Certificates Synthesis for A Class of Observational Properties in Stochastic Systems: A Unified Approach

TL;DR

This paper presents a unified probabilistic verification framework for stochastic systems using observational properties, automata, and barrier certificates to provide guarantees without discretizing the state space.

Contribution

It introduces a novel approach combining HyperLTL-based properties, reachability analysis, and stochastic barrier certificates for probabilistic verification.

Findings

Framework effectively verifies observational properties in stochastic systems.

Barrier certificates provide probabilistic guarantees without state-space discretization.

Case study demonstrates practical applicability of the approach.

Abstract

In this paper, we investigate the probabilistic formal verification of stochastic dynamical systems over continuous state spaces. Motivated by problems in state estimation and information-flow security, we introduce the notion of observational properties, which characterize the inferences an external observer can draw from system outputs.

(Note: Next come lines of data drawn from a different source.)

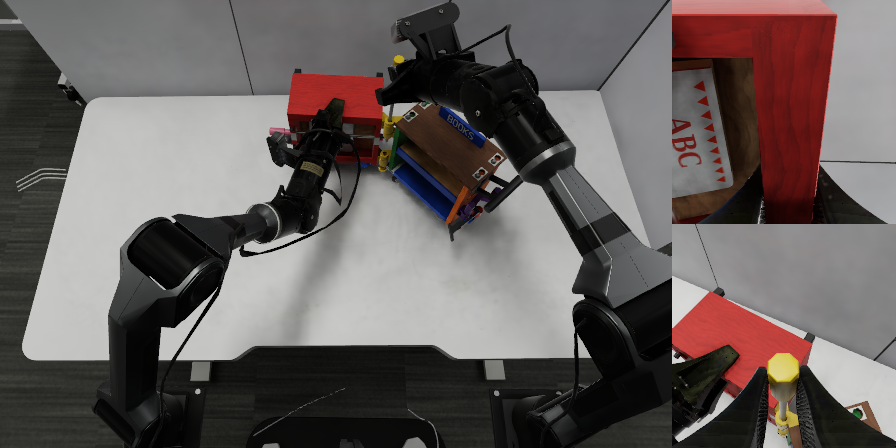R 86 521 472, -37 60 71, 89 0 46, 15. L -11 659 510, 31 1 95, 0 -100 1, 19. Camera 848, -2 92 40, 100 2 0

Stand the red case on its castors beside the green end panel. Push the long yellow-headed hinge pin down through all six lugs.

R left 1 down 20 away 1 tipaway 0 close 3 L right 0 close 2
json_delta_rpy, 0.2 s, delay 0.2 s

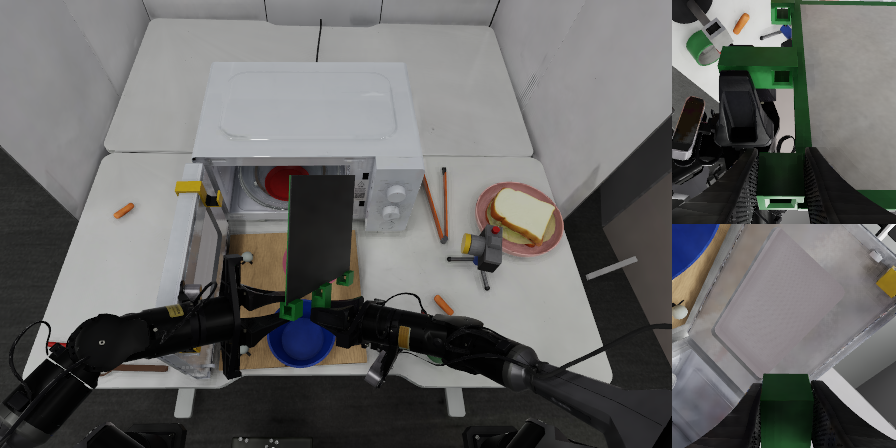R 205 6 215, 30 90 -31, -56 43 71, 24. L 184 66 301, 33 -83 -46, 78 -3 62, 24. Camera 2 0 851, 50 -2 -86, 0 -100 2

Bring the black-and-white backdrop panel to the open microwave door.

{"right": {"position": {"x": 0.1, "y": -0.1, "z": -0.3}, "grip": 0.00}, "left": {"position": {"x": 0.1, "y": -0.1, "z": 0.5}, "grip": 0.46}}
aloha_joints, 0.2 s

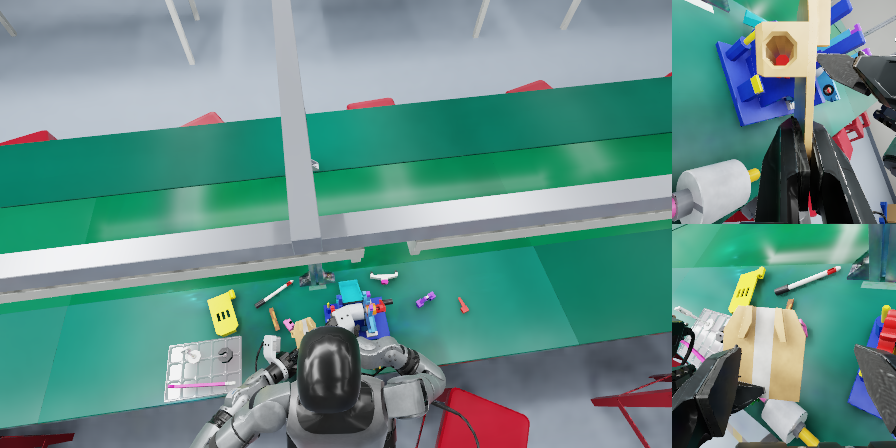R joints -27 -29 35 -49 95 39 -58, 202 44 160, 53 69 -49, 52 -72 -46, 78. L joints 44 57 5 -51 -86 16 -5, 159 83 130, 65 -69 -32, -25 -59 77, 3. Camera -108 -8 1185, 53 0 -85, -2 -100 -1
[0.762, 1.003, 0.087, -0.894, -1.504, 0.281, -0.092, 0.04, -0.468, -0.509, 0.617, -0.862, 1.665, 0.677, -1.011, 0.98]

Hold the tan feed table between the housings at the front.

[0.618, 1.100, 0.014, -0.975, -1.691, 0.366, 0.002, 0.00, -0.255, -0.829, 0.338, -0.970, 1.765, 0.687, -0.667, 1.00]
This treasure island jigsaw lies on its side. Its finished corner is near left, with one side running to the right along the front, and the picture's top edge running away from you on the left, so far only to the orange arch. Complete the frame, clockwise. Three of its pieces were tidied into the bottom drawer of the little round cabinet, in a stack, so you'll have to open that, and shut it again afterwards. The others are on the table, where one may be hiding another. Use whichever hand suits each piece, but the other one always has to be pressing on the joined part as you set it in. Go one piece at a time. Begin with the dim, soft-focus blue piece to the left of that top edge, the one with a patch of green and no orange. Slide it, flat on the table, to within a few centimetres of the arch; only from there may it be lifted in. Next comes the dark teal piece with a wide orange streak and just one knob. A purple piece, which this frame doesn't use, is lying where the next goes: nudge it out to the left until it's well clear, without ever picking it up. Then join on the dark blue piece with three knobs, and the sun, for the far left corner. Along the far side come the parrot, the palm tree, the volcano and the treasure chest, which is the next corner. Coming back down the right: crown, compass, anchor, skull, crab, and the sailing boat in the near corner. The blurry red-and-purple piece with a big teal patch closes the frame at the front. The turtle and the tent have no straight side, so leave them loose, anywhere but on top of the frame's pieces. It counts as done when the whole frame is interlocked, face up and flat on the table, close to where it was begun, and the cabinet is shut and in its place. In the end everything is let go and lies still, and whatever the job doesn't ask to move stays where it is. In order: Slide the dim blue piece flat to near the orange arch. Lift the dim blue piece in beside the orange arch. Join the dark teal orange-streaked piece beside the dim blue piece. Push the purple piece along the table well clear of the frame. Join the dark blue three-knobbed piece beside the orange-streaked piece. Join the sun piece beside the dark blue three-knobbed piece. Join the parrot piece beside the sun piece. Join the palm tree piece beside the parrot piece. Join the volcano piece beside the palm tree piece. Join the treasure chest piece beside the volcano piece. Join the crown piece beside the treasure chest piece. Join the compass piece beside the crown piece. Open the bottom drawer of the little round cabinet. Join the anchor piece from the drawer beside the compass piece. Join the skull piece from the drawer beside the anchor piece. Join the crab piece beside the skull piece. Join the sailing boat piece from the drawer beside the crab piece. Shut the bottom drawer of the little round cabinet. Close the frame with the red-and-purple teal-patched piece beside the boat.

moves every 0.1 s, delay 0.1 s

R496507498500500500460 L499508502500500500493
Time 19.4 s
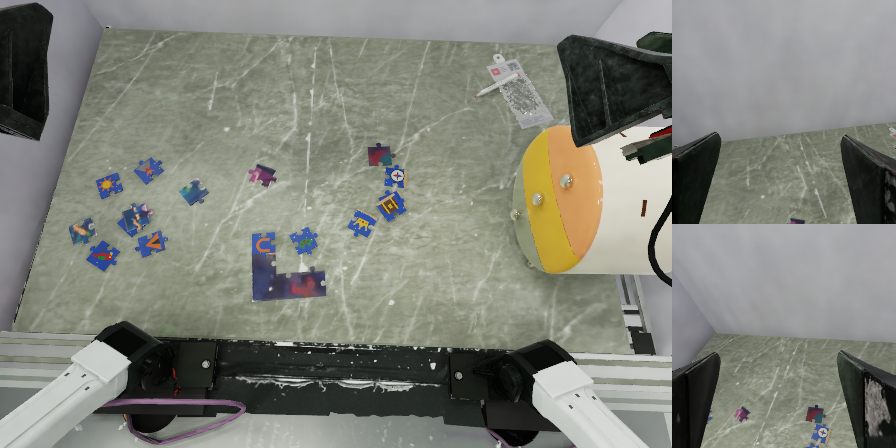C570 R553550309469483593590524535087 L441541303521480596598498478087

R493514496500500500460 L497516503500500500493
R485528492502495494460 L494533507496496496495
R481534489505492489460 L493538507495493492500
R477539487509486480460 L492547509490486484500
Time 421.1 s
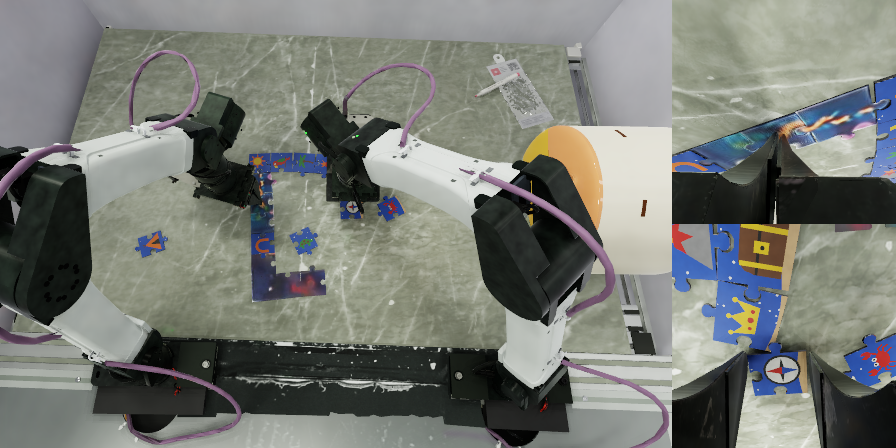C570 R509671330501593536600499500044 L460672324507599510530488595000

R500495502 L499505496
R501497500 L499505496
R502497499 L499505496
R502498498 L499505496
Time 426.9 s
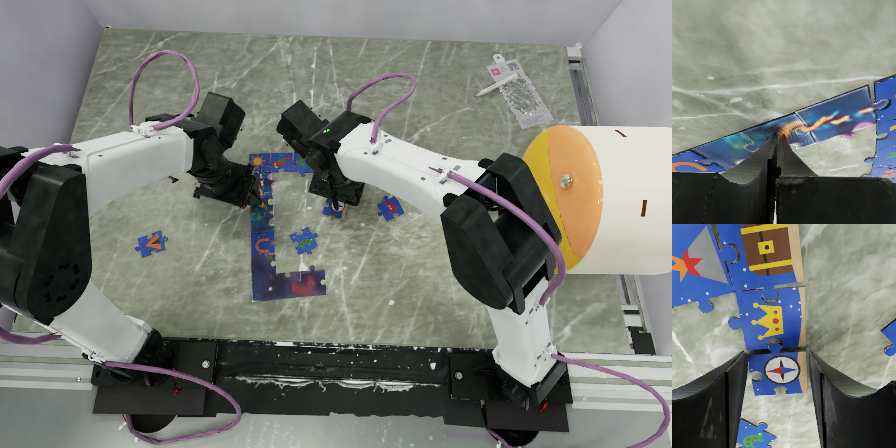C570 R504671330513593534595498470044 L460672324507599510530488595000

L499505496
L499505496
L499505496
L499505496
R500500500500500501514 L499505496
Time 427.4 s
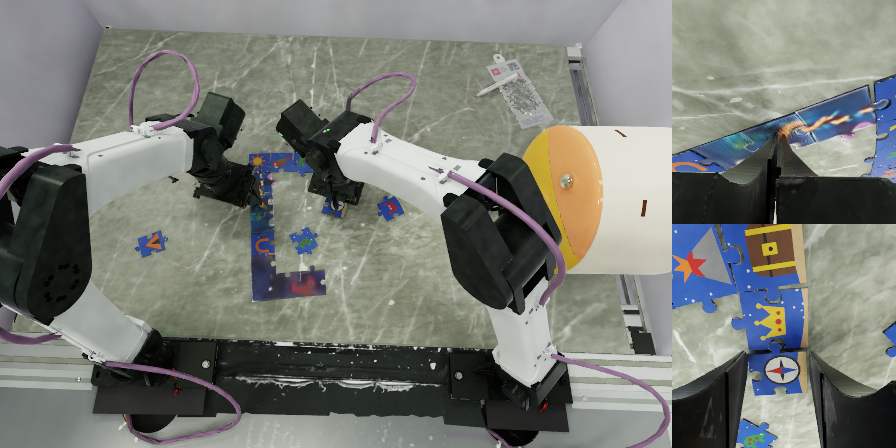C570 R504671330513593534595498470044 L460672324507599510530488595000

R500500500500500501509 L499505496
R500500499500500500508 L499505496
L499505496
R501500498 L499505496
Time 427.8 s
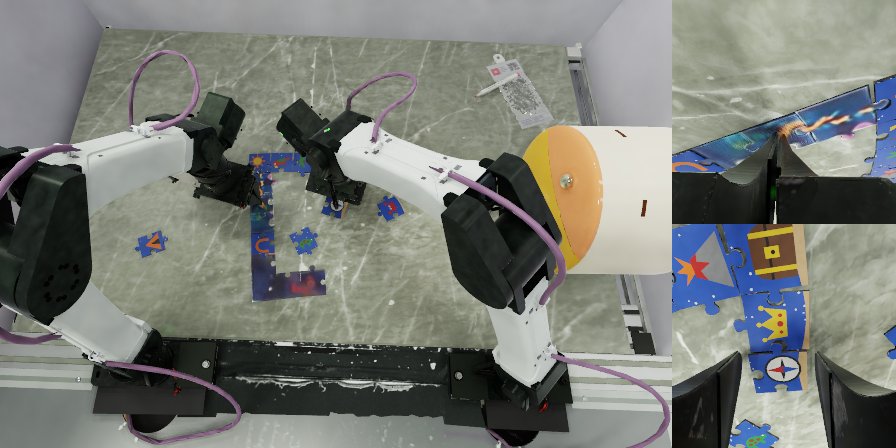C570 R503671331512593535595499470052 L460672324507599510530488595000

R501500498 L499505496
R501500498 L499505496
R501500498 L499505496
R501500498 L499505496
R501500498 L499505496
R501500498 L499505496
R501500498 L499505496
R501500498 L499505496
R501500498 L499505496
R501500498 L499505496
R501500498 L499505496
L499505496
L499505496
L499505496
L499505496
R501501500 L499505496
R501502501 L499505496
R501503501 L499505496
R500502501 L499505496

These properties are formulated as probabilistic hyperproperties based on HyperLTL over finite traces, yielding a unified framework that subsumes several existing notions studied separately in the literature. We reduce the verification problem to reachability analysis over an augmented structure that integrates the system dynamics with an automaton representation of the specification. Building on this construction, we develop stochastic barrier certificates that provide probabilistic guarantees for property satisfaction while avoiding explicit state-space discretization. The effectiveness of the proposed framework is demonstrated through a case study.